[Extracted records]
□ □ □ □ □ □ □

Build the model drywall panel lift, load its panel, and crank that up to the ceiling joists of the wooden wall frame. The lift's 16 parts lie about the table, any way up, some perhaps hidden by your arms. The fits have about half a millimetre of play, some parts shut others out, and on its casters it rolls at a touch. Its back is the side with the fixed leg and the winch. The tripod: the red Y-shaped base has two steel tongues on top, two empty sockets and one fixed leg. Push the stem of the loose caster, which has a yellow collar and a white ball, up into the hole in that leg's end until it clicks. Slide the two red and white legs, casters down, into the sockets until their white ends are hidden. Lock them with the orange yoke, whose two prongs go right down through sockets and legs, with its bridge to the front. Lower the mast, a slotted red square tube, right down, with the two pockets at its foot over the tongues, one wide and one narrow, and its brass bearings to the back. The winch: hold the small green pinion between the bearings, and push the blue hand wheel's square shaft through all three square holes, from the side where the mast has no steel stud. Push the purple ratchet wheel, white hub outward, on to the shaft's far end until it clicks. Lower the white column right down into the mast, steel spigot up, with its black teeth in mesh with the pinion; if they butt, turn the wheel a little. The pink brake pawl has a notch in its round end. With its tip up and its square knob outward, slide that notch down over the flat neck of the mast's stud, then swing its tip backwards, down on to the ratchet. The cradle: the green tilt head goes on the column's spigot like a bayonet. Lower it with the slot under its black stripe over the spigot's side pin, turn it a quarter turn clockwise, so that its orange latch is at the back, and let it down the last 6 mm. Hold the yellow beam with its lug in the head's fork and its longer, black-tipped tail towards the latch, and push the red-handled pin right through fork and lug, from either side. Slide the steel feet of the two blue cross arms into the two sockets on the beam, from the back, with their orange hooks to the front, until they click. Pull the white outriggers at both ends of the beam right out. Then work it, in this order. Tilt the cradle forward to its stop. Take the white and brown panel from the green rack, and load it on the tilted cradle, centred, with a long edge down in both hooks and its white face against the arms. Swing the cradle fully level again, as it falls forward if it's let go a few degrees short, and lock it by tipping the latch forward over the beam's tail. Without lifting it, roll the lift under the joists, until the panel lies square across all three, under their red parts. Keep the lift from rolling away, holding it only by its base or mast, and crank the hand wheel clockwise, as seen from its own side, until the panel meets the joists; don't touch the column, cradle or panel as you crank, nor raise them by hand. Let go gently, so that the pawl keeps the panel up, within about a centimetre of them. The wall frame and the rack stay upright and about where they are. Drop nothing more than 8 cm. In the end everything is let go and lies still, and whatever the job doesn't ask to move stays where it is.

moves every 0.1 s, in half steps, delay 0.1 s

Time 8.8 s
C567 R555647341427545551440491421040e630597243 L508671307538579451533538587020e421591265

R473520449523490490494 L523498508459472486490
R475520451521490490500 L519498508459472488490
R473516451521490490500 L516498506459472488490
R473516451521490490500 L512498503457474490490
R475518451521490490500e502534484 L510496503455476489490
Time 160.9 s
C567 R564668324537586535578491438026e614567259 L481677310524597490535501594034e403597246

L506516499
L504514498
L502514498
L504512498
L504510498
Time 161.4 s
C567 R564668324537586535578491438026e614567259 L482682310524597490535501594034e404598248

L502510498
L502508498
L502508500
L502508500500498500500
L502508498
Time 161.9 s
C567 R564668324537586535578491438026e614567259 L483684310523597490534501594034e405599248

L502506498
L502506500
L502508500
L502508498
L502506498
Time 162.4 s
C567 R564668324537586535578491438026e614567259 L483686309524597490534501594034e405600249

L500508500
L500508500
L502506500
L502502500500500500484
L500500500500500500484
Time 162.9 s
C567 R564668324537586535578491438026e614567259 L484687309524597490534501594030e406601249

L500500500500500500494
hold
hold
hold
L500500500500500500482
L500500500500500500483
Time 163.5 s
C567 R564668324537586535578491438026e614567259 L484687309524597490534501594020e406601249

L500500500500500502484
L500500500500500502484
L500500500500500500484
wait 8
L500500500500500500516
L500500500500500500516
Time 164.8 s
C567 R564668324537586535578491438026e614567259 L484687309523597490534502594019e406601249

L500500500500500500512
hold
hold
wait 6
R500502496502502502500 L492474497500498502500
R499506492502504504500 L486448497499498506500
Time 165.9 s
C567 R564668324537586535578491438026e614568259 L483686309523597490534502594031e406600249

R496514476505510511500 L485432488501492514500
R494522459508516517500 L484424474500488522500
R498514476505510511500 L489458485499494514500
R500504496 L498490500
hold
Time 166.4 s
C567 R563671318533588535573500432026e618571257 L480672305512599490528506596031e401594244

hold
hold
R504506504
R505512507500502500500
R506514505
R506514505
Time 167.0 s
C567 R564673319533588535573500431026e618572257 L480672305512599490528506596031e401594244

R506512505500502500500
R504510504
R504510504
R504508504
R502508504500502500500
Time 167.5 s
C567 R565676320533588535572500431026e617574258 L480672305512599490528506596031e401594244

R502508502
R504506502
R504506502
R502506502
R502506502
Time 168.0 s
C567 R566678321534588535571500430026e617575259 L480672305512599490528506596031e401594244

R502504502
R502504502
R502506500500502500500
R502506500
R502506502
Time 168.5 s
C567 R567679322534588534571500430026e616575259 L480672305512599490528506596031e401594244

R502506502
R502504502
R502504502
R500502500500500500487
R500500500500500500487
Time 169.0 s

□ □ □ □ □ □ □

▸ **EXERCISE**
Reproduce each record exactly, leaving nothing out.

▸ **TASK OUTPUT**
Build the model drywall panel lift, load its panel, and crank that up to the ceiling joists of the wooden wall frame. The lift's 16 parts lie about the table, any way up, some perhaps hidden by your arms. The fits have about half a millimetre of play, some parts shut others out, and on its casters it rolls at a touch. Its back is the side with the fixed leg and the winch. The tripod: the red Y-shaped base has two steel tongues on top, two empty sockets and one fixed leg. Push the stem of the loose caster, which has a yellow collar and a white ball, up into the hole in that leg's end until it clicks. Slide the two red and white legs, casters down, into the sockets until their white ends are hidden. Lock them with the orange yoke, whose two prongs go right down through sockets and legs, with its bridge to the front. Lower the mast, a slotted red square tube, right down, with the two pockets at its foot over the tongues, one wide and one narrow, and its brass bearings to the back. The winch: hold the small green pinion between the bearings, and push the blue hand wheel's square shaft through all three square holes, from the side where the mast has no steel stud. Push the purple ratchet wheel, white hub outward, on to the shaft's far end until it clicks. Lower the white column right down into the mast, steel spigot up, with its black teeth in mesh with the pinion; if they butt, turn the wheel a little. The pink brake pawl has a notch in its round end. With its tip up and its square knob outward, slide that notch down over the flat neck of the mast's stud, then swing its tip backwards, down on to the ratchet. The cradle: the green tilt head goes on the column's spigot like a bayonet. Lower it with the slot under its black stripe over the spigot's side pin, turn it a quarter turn clockwise, so that its orange latch is at the back, and let it down the last 6 mm. Hold the yellow beam with its lug in the head's fork and its longer, black-tipped tail towards the latch, and push the red-handled pin right through fork and lug, from either side. Slide the steel feet of the two blue cross arms into the two sockets on the beam, from the back, with their orange hooks to the front, until they click. Pull the white outriggers at both ends of the beam right out. Then work it, in this order. Tilt the cradle forward to its stop. Take the white and brown panel from the green rack, and load it on the tilted cradle, centred, with a long edge down in both hooks and its white face against the arms. Swing the cradle fully level again, as it falls forward if it's let go a few degrees short, and lock it by tipping the latch forward over the beam's tail. Without lifting it, roll the lift under the joists, until the panel lies square across all three, under their red parts. Keep the lift from rolling away, holding it only by its base or mast, and crank the hand wheel clockwise, as seen from its own side, until the panel meets the joists; don't touch the column, cradle or panel as you crank, nor raise them by hand. Let go gently, so that the pawl keeps the panel up, within about a centimetre of them. The wall frame and the rack stay upright and about where they are. Drop nothing more than 8 cm. In the end everything is let go and lies still, and whatever the job doesn't ask to move stays where it is.

moves every 0.1 s, in half steps, delay 0.1 s

Time 8.8 s
C567 R555647341427545551440491421040e630597243 L508671307538579451533538587020e421591265

R473520449523490490494 L523498508459472486490
R475520451521490490500 L519498508459472488490
R473516451521490490500 L516498506459472488490
R473516451521490490500 L512498503457474490490
R475518451521490490500e502534484 L510496503455476489490
Time 160.9 s
C567 R564668324537586535578491438026e614567259 L481677310524597490535501594034e403597246

L506516499
L504514498
L502514498
L504512498
L504510498
Time 161.4 s
C567 R564668324537586535578491438026e614567259 L482682310524597490535501594034e404598248

L502510498
L502508498
L502508500
L502508500500498500500
L502508498
Time 161.9 s
C567 R564668324537586535578491438026e614567259 L483684310523597490534501594034e405599248

L502506498
L502506500
L502508500
L502508498
L502506498
Time 162.4 s
C567 R564668324537586535578491438026e614567259 L483686309524597490534501594034e405600249

L500508500
L500508500
L502506500
L502502500500500500484
L500500500500500500484
Time 162.9 s
C567 R564668324537586535578491438026e614567259 L484687309524597490534501594030e406601249

L500500500500500500494
hold
hold
hold
L500500500500500500482
L500500500500500500483
Time 163.5 s
C567 R564668324537586535578491438026e614567259 L484687309524597490534501594020e406601249

L500500500500500502484
L500500500500500502484
L500500500500500500484
wait 8
L500500500500500500516
L500500500500500500516
Time 164.8 s
C567 R564668324537586535578491438026e614567259 L484687309523597490534502594019e406601249

L500500500500500500512
hold
hold
wait 6
R500502496502502502500 L492474497500498502500
R499506492502504504500 L486448497499498506500
Time 165.9 s
C567 R564668324537586535578491438026e614568259 L483686309523597490534502594031e406600249

R496514476505510511500 L485432488501492514500
R494522459508516517500 L484424474500488522500
R498514476505510511500 L489458485499494514500
R500504496 L498490500
hold
Time 166.4 s
C567 R563671318533588535573500432026e618571257 L480672305512599490528506596031e401594244

hold
hold
R504506504
R505512507500502500500
R506514505
R506514505
Time 167.0 s
C567 R564673319533588535573500431026e618572257 L480672305512599490528506596031e401594244

R506512505500502500500
R504510504
R504510504
R504508504
R502508504500502500500
Time 167.5 s
C567 R565676320533588535572500431026e617574258 L480672305512599490528506596031e401594244

R502508502
R504506502
R504506502
R502506502
R502506502
Time 168.0 s
C567 R566678321534588535571500430026e617575259 L480672305512599490528506596031e401594244

R502504502
R502504502
R502506500500502500500
R502506500
R502506502
Time 168.5 s
C567 R567679322534588534571500430026e616575259 L480672305512599490528506596031e401594244

R502506502
R502504502
R502504502
R500502500500500500487
R500500500500500500487
Time 169.0 s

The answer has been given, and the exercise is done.